Very Old Pretenders
- Genre: Mockumentary
- Running time: 28 minutes
- Country of origin: United Kingdom
- Language: English
- Home station: BBC Radio 4
- Starring: David Haig Rebecca Front Jack Docherty Gordon Kennedy Moray Hunter Morwenna Banks Carl Gorham Lucy Barter Sinead Merron Nicholas Burns
- Created by: Carl Gorham
- Written by: Carl Gorham
- Produced by: Gordon Kennedy
- Original release: 15 September – 6 October 2011
- No. of series: 1
- No. of episodes: 4

= Very Old Pretenders =

Very Old Pretenders is a comedy mockumentary on BBC Radio 4 which was first broadcast between 15 September and 6 October 2011.

==Plot==
A fictional anthropologist discover two Jacobite soldiers, preserved alive in a cave since 1745, and introduces them to modern life.

==Production==
Very Old Pretenders was written by Carl Gorham, known to British audiences for his earlier Gorham and Swift radio sitcom and the television series Stressed Eric.

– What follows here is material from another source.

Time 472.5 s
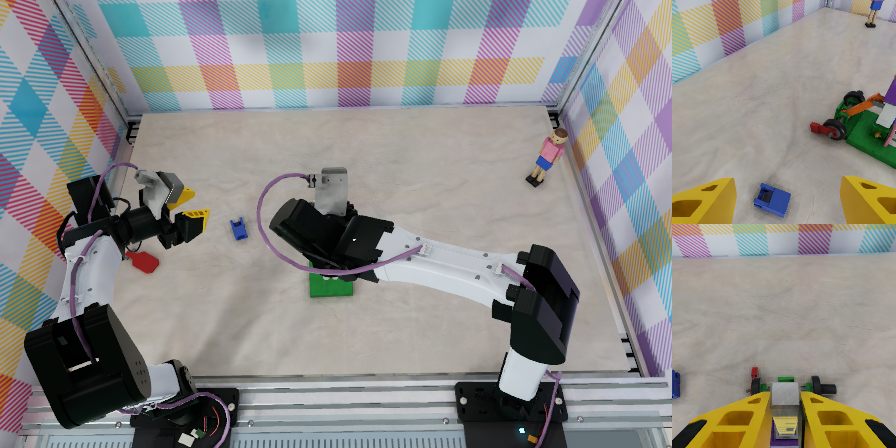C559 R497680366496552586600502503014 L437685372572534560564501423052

It was produced by Absolutely Productions.

==Reception==
Initial reviews (from advance copies sent to critics) were positive, Ron Hewit in the Radio Times calling it "terrific", and Gillian Reynolds in the Telegraph suggested it was very funny if, along with her, one likes "Scotsmen plus a bustling conjunction of the real with the surreal".

==Episodes==

| No. | Title | Original release date |
| 1 | "The Patriots" | 15 September 2011 |
Fictional — but stressed — anthropologist Andrew Merron endeavours to induct two Jacobite soldiers, mysteriously preserved in a cave since 1745, into modern life. Introducing them to the Scotland of today starts with a trip to a tartan shop on Edinburgh's Royal Mile, and a football (soccer) World Cup qualifying match where Scotland takes on the Dickson Isles.
| 2 | "In Therapy" | 22 September 2011 |
Tension between the superannuated soldiers leads to a bust-up with broadswords, and a solution is attempted through the modern concept of therapy.
| 3 | "The Dating Game" | 29 September 2011 |
The anthropologist takes his eighteenth-century Romeos speed-dating, with predictably grotesque results.
| 4 | "On Television" | 6 October 2011 |
Andrew gets the antique Scots into a pitch for a new television show — and one of them swaps his claymore for a Bafta.